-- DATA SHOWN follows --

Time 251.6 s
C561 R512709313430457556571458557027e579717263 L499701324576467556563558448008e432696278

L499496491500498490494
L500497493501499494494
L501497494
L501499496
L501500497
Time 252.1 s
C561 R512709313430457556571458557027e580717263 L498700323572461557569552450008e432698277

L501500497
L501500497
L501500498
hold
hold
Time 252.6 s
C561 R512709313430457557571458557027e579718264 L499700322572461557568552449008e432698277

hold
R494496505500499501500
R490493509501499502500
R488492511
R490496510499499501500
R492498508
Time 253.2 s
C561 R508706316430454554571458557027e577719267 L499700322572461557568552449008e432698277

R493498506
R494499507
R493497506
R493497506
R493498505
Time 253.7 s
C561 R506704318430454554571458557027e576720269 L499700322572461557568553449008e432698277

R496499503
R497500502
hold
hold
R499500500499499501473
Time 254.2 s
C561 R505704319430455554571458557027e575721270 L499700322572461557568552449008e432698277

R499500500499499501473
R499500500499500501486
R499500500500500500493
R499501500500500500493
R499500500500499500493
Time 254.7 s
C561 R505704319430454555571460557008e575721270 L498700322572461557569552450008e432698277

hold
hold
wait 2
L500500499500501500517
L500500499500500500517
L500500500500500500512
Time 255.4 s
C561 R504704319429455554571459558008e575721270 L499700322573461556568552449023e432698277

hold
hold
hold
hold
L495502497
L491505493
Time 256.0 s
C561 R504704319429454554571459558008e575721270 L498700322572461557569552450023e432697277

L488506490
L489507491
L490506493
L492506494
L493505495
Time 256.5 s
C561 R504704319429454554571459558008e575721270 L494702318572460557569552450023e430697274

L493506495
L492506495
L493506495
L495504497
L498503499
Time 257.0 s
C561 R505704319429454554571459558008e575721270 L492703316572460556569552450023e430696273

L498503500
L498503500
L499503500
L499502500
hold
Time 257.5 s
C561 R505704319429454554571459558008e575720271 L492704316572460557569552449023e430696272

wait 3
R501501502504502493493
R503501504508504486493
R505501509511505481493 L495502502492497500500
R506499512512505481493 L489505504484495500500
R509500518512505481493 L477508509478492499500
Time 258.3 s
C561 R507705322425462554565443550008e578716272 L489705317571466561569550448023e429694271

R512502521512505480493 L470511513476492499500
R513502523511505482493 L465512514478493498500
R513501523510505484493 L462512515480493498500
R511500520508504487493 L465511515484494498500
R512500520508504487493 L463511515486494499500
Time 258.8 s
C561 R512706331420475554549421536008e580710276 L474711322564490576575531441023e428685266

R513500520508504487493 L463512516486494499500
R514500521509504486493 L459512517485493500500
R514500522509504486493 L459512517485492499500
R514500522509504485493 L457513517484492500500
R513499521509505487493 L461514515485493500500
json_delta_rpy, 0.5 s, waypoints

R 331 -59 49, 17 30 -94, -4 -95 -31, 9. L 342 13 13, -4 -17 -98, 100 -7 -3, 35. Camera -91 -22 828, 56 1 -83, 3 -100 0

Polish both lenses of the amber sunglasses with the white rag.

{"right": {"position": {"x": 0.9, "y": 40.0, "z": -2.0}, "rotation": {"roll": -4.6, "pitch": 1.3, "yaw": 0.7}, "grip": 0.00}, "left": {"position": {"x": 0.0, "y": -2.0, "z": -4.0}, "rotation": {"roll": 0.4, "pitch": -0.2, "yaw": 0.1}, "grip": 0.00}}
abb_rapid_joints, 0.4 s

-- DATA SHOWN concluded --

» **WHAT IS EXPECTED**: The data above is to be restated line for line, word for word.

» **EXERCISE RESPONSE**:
Time 251.6 s
C561 R512709313430457556571458557027e579717263 L499701324576467556563558448008e432696278

L499496491500498490494
L500497493501499494494
L501497494
L501499496
L501500497
Time 252.1 s
C561 R512709313430457556571458557027e580717263 L498700323572461557569552450008e432698277

L501500497
L501500497
L501500498
hold
hold
Time 252.6 s
C561 R512709313430457557571458557027e579718264 L499700322572461557568552449008e432698277

hold
R494496505500499501500
R490493509501499502500
R488492511
R490496510499499501500
R492498508
Time 253.2 s
C561 R508706316430454554571458557027e577719267 L499700322572461557568552449008e432698277

R493498506
R494499507
R493497506
R493497506
R493498505
Time 253.7 s
C561 R506704318430454554571458557027e576720269 L499700322572461557568553449008e432698277

R496499503
R497500502
hold
hold
R499500500499499501473
Time 254.2 s
C561 R505704319430455554571458557027e575721270 L499700322572461557568552449008e432698277

R499500500499499501473
R499500500499500501486
R499500500500500500493
R499501500500500500493
R499500500500499500493
Time 254.7 s
C561 R505704319430454555571460557008e575721270 L498700322572461557569552450008e432698277

hold
hold
wait 2
L500500499500501500517
L500500499500500500517
L500500500500500500512
Time 255.4 s
C561 R504704319429455554571459558008e575721270 L499700322573461556568552449023e432698277

hold
hold
hold
hold
L495502497
L491505493
Time 256.0 s
C561 R504704319429454554571459558008e575721270 L498700322572461557569552450023e432697277

L488506490
L489507491
L490506493
L492506494
L493505495
Time 256.5 s
C561 R504704319429454554571459558008e575721270 L494702318572460557569552450023e430697274

L493506495
L492506495
L493506495
L495504497
L498503499
Time 257.0 s
C561 R505704319429454554571459558008e575721270 L492703316572460556569552450023e430696273

L498503500
L498503500
L499503500
L499502500
hold
Time 257.5 s
C561 R505704319429454554571459558008e575720271 L492704316572460557569552449023e430696272

wait 3
R501501502504502493493
R503501504508504486493
R505501509511505481493 L495502502492497500500
R506499512512505481493 L489505504484495500500
R509500518512505481493 L477508509478492499500
Time 258.3 s
C561 R507705322425462554565443550008e578716272 L489705317571466561569550448023e429694271

R512502521512505480493 L470511513476492499500
R513502523511505482493 L465512514478493498500
R513501523510505484493 L462512515480493498500
R511500520508504487493 L465511515484494498500
R512500520508504487493 L463511515486494499500
Time 258.8 s
C561 R512706331420475554549421536008e580710276 L474711322564490576575531441023e428685266

R513500520508504487493 L463512516486494499500
R514500521509504486493 L459512517485493500500
R514500522509504486493 L459512517485492499500
R514500522509504485493 L457513517484492500500
R513499521509505487493 L461514515485493500500
json_delta_rpy, 0.5 s, waypoints

R 331 -59 49, 17 30 -94, -4 -95 -31, 9. L 342 13 13, -4 -17 -98, 100 -7 -3, 35. Camera -91 -22 828, 56 1 -83, 3 -100 0

Polish both lenses of the amber sunglasses with the white rag.

{"right": {"position": {"x": 0.9, "y": 40.0, "z": -2.0}, "rotation": {"roll": -4.6, "pitch": 1.3, "yaw": 0.7}, "grip": 0.00}, "left": {"position": {"x": 0.0, "y": -2.0, "z": -4.0}, "rotation": {"roll": 0.4, "pitch": -0.2, "yaw": 0.1}, "grip": 0.00}}
abb_rapid_joints, 0.4 s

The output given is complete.